The discussion section of the paper highlights the limitations and challenges faced by existing studies employing the K-Means clustering method in medical data analysis, particularly for disease classification tasks such as breast cancer and heart disease. Many studies utilize Euclidean distance as the default metric, leading to varying accuracy levels, with some approaches reporting results that raise concerns about experimental validity and reproducibility. For instance, while a weighted initialization technique achieved 96.2% accuracy, it still fell short of the standard K-Means performance of 69.1%. Other studies attempted to enhance K-Means by integrating it with supervised models or employing mixed distance metrics, but often failed to address critical issues such as class imbalance, which is prevalent in medical datasets. The paper emphasizes that despite innovative approaches, many methods did not consistently outperform standard K-Means, indicating a need for more robust and interpretable clustering techniques.

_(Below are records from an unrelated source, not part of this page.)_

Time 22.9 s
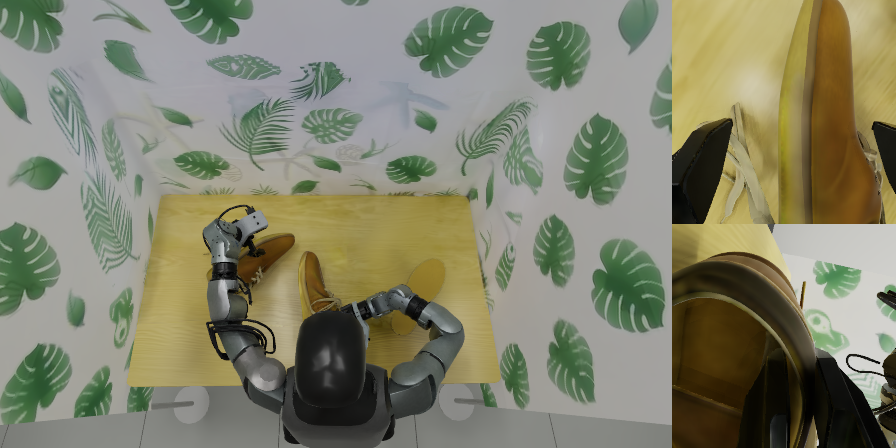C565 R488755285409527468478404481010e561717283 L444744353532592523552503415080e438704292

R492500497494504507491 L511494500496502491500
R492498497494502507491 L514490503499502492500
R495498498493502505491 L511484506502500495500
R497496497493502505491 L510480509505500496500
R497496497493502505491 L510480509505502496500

Furthermore, the paper discusses the application of advanced clustering methods, including deep learning approaches like Deep Embedded Clustering (DEC) and hybrid models that combine multiple algorithms. These methods aim to improve clustering performance while maintaining interpretability, particularly in healthcare applications where accurate disease classification is crucial. The authors also address the importance of preprocessing steps, such as the Synthetic Minority Over-sampling Technique (SMOTE) for balancing class distributions, and feature selection methods like the Chi-squared test to enhance model performance. Overall, the discussion underscores the necessity for methodological advancements in K-Means clustering to improve accuracy and interpretability in medical data analysis, while also highlighting the potential of hybrid and deep learning approaches to address existing limitations.

Limitations

The proposed K Means method for clustering medical datasets shows notable enhancements in accuracy and homogeneity; however, it operates under specific assumptions and faces inherent limitations. Firstly, it presupposes that the true number of clusters, denoted as $k$, is known—this is critical for the method’s application in distinguishing classes such as benign versus malignant in breast cancer data or presence versus absence in heart disease datasets. Secondly, the method assumes that medical data can be effectively grouped, relying on the premise that clusters are compact and separable within the feature space. While this assumption holds for many datasets, it may not be valid in cases where natural groupings exhibit significant irregularity, potentially undermining the method’s effectiveness.